Jun 28, 2010 17:40
This recipe has been handed down in my family since the early 1930's and perhaps from before as my grandparents were married just after the first world war and my grandmother brought along great grandmother's recipe box to her new home. Some of the recipes are clearly Irish, this one though might be American...Or, then again, maybe not.
This is as it was written on the card by my great aunt, Celia Burchall, I'll expand slightly later.
Mama K's Chocolate Cake
1½ Cup Flour
1 Cup Sugar
1 tsp Soda
3 TBS Cocoa (heep)
⅛ tsp Salt
Sift together and add ½ Cup Butter and Lard melted and add Unbeaten Egg to the mixture.

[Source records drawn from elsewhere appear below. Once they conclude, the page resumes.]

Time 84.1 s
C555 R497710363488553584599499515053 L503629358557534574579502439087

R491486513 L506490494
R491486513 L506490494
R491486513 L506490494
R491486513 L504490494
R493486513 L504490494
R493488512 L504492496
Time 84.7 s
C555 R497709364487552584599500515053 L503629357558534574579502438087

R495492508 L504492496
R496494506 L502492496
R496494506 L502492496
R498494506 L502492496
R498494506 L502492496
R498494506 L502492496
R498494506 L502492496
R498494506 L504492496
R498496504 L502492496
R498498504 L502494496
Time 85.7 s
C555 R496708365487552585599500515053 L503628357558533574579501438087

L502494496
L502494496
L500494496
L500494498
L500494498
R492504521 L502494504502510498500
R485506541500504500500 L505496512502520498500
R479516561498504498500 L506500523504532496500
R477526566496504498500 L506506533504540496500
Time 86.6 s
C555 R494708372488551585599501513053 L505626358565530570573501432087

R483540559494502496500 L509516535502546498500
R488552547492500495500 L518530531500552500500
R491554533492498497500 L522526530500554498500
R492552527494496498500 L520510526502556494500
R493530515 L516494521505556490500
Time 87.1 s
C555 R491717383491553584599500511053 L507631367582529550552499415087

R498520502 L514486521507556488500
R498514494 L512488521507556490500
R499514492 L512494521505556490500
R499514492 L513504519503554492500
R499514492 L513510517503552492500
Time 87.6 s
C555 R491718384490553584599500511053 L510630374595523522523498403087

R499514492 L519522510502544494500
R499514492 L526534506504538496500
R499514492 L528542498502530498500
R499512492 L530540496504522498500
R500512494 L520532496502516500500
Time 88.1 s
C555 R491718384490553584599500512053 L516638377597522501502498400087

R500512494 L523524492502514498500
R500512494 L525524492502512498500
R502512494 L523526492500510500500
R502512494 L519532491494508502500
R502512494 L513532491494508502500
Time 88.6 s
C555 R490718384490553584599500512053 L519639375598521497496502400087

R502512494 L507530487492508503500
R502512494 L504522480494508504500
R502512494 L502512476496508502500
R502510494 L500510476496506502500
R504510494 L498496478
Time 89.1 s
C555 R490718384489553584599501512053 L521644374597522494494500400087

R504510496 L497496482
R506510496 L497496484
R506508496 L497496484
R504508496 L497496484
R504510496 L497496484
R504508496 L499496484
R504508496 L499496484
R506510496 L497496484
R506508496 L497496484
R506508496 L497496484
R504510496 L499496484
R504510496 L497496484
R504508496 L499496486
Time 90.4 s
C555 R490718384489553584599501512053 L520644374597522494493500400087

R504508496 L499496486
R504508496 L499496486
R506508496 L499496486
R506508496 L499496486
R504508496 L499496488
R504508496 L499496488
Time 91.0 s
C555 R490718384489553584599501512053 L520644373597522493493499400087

Take ½ Cup Sour Milk and fill it to the top with boiling Water.
Beat until mixture is between thick and thin.
Bake about 325° for about 40 minutes.
My Mother remarks on the card, "Note that there is no vanilla. Toss some in (½ tsp?)"
Translation
Preheat oven to 325° NOTE! Recipe must be doubled if a two layer cake is wanted but I would seriously suggest making the recipe over twice rather than doubling it. I would suggest that for most cooking, actually.
1½ Cup all purpose flour
1 Cup granulated sugar
1 tsp baking soda
3 (heaping)TBS plain powdered cocoa
⅛ tsp Salt
Sift all dry ingredients together twice.
Melt 1 Cup Butter OR ½ Cup Butter with ½ Cup Lard OR ½ Crisco and allow to cool slightly. Mix into dry ingredients. What cannot be done is all Lard or all Crisco as the cake turns to an oily mess.
Add one Egg to the mixture.
Add a dash of vanilla extract.
Pour ½ Cup Sour Milk in a full cup measure and fill it to the top with boiling Water. Or, take the easy way out and just buy some buttermilk and add a cup of that. Beat until all ingredients incorporated. Pour into a prepared cake pan (two, if you have doubled the recipe) and bake about 40-45 minutes or until a knife inserted comes out clean.
That's it. It's dark, moist, not very sweet and tends to peak and crack if anything is even slightly wrong, which there is always. Good recipe nevertheless.